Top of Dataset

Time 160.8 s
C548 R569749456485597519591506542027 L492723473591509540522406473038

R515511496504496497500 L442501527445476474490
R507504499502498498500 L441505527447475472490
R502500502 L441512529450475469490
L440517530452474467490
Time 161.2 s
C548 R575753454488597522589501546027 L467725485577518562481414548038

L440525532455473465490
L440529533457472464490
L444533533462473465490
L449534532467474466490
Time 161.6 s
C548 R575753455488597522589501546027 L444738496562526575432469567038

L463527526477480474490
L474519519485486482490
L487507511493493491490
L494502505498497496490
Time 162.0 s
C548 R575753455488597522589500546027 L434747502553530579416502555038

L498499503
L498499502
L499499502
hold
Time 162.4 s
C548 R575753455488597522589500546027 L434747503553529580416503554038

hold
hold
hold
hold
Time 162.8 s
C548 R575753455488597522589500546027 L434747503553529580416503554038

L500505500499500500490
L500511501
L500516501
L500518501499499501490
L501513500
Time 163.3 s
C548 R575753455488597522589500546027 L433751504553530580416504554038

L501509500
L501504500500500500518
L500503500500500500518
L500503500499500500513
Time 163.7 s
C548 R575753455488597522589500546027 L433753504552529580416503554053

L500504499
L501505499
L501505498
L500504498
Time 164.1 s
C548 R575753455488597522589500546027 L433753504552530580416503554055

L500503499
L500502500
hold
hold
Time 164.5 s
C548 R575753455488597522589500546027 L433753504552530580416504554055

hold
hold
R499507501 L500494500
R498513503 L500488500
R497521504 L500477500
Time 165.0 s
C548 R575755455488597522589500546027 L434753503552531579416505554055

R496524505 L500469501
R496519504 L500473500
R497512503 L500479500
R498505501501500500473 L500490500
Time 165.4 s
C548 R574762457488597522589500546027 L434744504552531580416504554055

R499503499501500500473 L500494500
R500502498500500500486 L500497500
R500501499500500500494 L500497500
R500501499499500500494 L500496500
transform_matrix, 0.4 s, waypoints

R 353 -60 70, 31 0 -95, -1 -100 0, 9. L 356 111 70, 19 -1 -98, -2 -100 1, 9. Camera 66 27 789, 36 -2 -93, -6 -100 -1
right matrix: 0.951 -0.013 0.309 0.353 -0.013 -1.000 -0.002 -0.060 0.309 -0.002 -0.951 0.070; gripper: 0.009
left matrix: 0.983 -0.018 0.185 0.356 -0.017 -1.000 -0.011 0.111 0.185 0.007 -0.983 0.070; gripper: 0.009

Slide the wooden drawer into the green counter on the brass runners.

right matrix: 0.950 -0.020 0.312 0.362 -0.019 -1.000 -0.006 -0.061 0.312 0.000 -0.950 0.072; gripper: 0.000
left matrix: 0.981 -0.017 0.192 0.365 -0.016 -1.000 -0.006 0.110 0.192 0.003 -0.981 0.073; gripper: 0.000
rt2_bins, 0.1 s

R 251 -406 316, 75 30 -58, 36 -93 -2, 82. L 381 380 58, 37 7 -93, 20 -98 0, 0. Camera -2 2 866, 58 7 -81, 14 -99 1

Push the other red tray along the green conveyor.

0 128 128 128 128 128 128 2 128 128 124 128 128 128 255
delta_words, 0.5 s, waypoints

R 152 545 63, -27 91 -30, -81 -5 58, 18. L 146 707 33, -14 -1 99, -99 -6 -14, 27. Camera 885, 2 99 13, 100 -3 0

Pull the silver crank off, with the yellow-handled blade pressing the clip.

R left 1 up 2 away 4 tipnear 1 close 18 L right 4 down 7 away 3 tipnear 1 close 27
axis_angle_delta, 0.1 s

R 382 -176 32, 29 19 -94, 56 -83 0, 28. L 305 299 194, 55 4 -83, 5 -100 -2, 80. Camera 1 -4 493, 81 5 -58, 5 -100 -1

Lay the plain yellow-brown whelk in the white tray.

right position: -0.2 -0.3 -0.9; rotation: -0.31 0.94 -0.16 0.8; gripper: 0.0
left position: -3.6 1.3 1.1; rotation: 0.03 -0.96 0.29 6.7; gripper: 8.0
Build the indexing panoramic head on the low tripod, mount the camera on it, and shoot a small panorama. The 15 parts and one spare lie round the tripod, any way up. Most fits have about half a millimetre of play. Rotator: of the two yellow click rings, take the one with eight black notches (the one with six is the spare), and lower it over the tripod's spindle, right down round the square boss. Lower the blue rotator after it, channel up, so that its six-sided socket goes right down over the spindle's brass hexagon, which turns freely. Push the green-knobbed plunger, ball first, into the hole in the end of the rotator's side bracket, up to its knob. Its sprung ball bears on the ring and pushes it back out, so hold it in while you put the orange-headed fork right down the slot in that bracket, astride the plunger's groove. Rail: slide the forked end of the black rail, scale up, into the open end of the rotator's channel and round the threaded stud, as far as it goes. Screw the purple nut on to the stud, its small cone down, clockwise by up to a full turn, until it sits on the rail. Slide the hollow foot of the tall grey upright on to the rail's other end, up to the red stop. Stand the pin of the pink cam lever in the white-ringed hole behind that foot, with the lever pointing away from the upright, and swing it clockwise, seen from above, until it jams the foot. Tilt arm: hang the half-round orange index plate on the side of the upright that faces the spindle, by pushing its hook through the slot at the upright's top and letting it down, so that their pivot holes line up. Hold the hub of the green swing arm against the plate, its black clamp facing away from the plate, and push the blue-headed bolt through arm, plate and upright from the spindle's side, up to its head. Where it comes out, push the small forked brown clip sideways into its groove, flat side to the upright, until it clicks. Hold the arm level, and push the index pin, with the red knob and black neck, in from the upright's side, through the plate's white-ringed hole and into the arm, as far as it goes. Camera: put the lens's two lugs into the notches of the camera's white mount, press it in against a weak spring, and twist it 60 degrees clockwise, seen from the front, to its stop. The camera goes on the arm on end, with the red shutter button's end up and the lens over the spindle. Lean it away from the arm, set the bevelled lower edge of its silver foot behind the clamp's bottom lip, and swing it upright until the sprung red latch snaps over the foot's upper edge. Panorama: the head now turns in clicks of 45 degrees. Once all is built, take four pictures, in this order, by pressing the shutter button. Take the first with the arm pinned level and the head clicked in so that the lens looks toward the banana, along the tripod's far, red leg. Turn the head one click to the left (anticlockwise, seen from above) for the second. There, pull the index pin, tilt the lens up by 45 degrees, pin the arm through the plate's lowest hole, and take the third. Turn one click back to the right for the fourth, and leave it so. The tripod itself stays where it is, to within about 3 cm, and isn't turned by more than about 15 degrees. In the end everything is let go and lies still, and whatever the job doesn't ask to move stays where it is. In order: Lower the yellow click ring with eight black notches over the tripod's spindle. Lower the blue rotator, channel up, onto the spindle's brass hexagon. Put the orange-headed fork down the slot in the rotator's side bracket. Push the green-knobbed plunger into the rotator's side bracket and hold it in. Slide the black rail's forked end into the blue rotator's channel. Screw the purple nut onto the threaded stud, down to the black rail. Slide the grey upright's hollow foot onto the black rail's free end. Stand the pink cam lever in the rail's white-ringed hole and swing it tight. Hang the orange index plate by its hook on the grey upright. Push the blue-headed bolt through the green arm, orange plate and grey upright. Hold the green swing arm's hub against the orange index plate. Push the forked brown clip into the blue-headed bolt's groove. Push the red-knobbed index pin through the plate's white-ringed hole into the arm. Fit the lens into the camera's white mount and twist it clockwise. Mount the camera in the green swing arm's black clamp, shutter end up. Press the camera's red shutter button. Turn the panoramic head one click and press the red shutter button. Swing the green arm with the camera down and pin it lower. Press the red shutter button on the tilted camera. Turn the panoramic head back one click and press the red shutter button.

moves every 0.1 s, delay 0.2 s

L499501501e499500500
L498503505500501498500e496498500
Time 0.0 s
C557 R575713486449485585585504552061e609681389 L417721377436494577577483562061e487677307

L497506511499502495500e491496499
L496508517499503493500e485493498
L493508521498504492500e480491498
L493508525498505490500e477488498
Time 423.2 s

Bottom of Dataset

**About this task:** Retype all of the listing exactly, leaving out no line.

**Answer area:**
Time 160.8 s
C548 R569749456485597519591506542027 L492723473591509540522406473038

R515511496504496497500 L442501527445476474490
R507504499502498498500 L441505527447475472490
R502500502 L441512529450475469490
L440517530452474467490
Time 161.2 s
C548 R575753454488597522589501546027 L467725485577518562481414548038

L440525532455473465490
L440529533457472464490
L444533533462473465490
L449534532467474466490
Time 161.6 s
C548 R575753455488597522589501546027 L444738496562526575432469567038

L463527526477480474490
L474519519485486482490
L487507511493493491490
L494502505498497496490
Time 162.0 s
C548 R575753455488597522589500546027 L434747502553530579416502555038

L498499503
L498499502
L499499502
hold
Time 162.4 s
C548 R575753455488597522589500546027 L434747503553529580416503554038

hold
hold
hold
hold
Time 162.8 s
C548 R575753455488597522589500546027 L434747503553529580416503554038

L500505500499500500490
L500511501
L500516501
L500518501499499501490
L501513500
Time 163.3 s
C548 R575753455488597522589500546027 L433751504553530580416504554038

L501509500
L501504500500500500518
L500503500500500500518
L500503500499500500513
Time 163.7 s
C548 R575753455488597522589500546027 L433753504552529580416503554053

L500504499
L501505499
L501505498
L500504498
Time 164.1 s
C548 R575753455488597522589500546027 L433753504552530580416503554055

L500503499
L500502500
hold
hold
Time 164.5 s
C548 R575753455488597522589500546027 L433753504552530580416504554055

hold
hold
R499507501 L500494500
R498513503 L500488500
R497521504 L500477500
Time 165.0 s
C548 R575755455488597522589500546027 L434753503552531579416505554055

R496524505 L500469501
R496519504 L500473500
R497512503 L500479500
R498505501501500500473 L500490500
Time 165.4 s
C548 R574762457488597522589500546027 L434744504552531580416504554055

R499503499501500500473 L500494500
R500502498500500500486 L500497500
R500501499500500500494 L500497500
R500501499499500500494 L500496500
transform_matrix, 0.4 s, waypoints

R 353 -60 70, 31 0 -95, -1 -100 0, 9. L 356 111 70, 19 -1 -98, -2 -100 1, 9. Camera 66 27 789, 36 -2 -93, -6 -100 -1
right matrix: 0.951 -0.013 0.309 0.353 -0.013 -1.000 -0.002 -0.060 0.309 -0.002 -0.951 0.070; gripper: 0.009
left matrix: 0.983 -0.018 0.185 0.356 -0.017 -1.000 -0.011 0.111 0.185 0.007 -0.983 0.070; gripper: 0.009

Slide the wooden drawer into the green counter on the brass runners.

right matrix: 0.950 -0.020 0.312 0.362 -0.019 -1.000 -0.006 -0.061 0.312 0.000 -0.950 0.072; gripper: 0.000
left matrix: 0.981 -0.017 0.192 0.365 -0.016 -1.000 -0.006 0.110 0.192 0.003 -0.981 0.073; gripper: 0.000
rt2_bins, 0.1 s

R 251 -406 316, 75 30 -58, 36 -93 -2, 82. L 381 380 58, 37 7 -93, 20 -98 0, 0. Camera -2 2 866, 58 7 -81, 14 -99 1

Push the other red tray along the green conveyor.

0 128 128 128 128 128 128 2 128 128 124 128 128 128 255
delta_words, 0.5 s, waypoints

R 152 545 63, -27 91 -30, -81 -5 58, 18. L 146 707 33, -14 -1 99, -99 -6 -14, 27. Camera 885, 2 99 13, 100 -3 0

Pull the silver crank off, with the yellow-handled blade pressing the clip.

R left 1 up 2 away 4 tipnear 1 close 18 L right 4 down 7 away 3 tipnear 1 close 27
axis_angle_delta, 0.1 s

R 382 -176 32, 29 19 -94, 56 -83 0, 28. L 305 299 194, 55 4 -83, 5 -100 -2, 80. Camera 1 -4 493, 81 5 -58, 5 -100 -1

Lay the plain yellow-brown whelk in the white tray.

right position: -0.2 -0.3 -0.9; rotation: -0.31 0.94 -0.16 0.8; gripper: 0.0
left position: -3.6 1.3 1.1; rotation: 0.03 -0.96 0.29 6.7; gripper: 8.0
Build the indexing panoramic head on the low tripod, mount the camera on it, and shoot a small panorama. The 15 parts and one spare lie round the tripod, any way up. Most fits have about half a millimetre of play. Rotator: of the two yellow click rings, take the one with eight black notches (the one with six is the spare), and lower it over the tripod's spindle, right down round the square boss. Lower the blue rotator after it, channel up, so that its six-sided socket goes right down over the spindle's brass hexagon, which turns freely. Push the green-knobbed plunger, ball first, into the hole in the end of the rotator's side bracket, up to its knob. Its sprung ball bears on the ring and pushes it back out, so hold it in while you put the orange-headed fork right down the slot in that bracket, astride the plunger's groove. Rail: slide the forked end of the black rail, scale up, into the open end of the rotator's channel and round the threaded stud, as far as it goes. Screw the purple nut on to the stud, its small cone down, clockwise by up to a full turn, until it sits on the rail. Slide the hollow foot of the tall grey upright on to the rail's other end, up to the red stop. Stand the pin of the pink cam lever in the white-ringed hole behind that foot, with the lever pointing away from the upright, and swing it clockwise, seen from above, until it jams the foot. Tilt arm: hang the half-round orange index plate on the side of the upright that faces the spindle, by pushing its hook through the slot at the upright's top and letting it down, so that their pivot holes line up. Hold the hub of the green swing arm against the plate, its black clamp facing away from the plate, and push the blue-headed bolt through arm, plate and upright from the spindle's side, up to its head. Where it comes out, push the small forked brown clip sideways into its groove, flat side to the upright, until it clicks. Hold the arm level, and push the index pin, with the red knob and black neck, in from the upright's side, through the plate's white-ringed hole and into the arm, as far as it goes. Camera: put the lens's two lugs into the notches of the camera's white mount, press it in against a weak spring, and twist it 60 degrees clockwise, seen from the front, to its stop. The camera goes on the arm on end, with the red shutter button's end up and the lens over the spindle. Lean it away from the arm, set the bevelled lower edge of its silver foot behind the clamp's bottom lip, and swing it upright until the sprung red latch snaps over the foot's upper edge. Panorama: the head now turns in clicks of 45 degrees. Once all is built, take four pictures, in this order, by pressing the shutter button. Take the first with the arm pinned level and the head clicked in so that the lens looks toward the banana, along the tripod's far, red leg. Turn the head one click to the left (anticlockwise, seen from above) for the second. There, pull the index pin, tilt the lens up by 45 degrees, pin the arm through the plate's lowest hole, and take the third. Turn one click back to the right for the fourth, and leave it so. The tripod itself stays where it is, to within about 3 cm, and isn't turned by more than about 15 degrees. In the end everything is let go and lies still, and whatever the job doesn't ask to move stays where it is. In order: Lower the yellow click ring with eight black notches over the tripod's spindle. Lower the blue rotator, channel up, onto the spindle's brass hexagon. Put the orange-headed fork down the slot in the rotator's side bracket. Push the green-knobbed plunger into the rotator's side bracket and hold it in. Slide the black rail's forked end into the blue rotator's channel. Screw the purple nut onto the threaded stud, down to the black rail. Slide the grey upright's hollow foot onto the black rail's free end. Stand the pink cam lever in the rail's white-ringed hole and swing it tight. Hang the orange index plate by its hook on the grey upright. Push the blue-headed bolt through the green arm, orange plate and grey upright. Hold the green swing arm's hub against the orange index plate. Push the forked brown clip into the blue-headed bolt's groove. Push the red-knobbed index pin through the plate's white-ringed hole into the arm. Fit the lens into the camera's white mount and twist it clockwise. Mount the camera in the green swing arm's black clamp, shutter end up. Press the camera's red shutter button. Turn the panoramic head one click and press the red shutter button. Swing the green arm with the camera down and pin it lower. Press the red shutter button on the tilted camera. Turn the panoramic head back one click and press the red shutter button.

moves every 0.1 s, delay 0.2 s

L499501501e499500500
L498503505500501498500e496498500
Time 0.0 s
C557 R575713486449485585585504552061e609681389 L417721377436494577577483562061e487677307

L497506511499502495500e491496499
L496508517499503493500e485493498
L493508521498504492500e480491498
L493508525498505490500e477488498
Time 423.2 s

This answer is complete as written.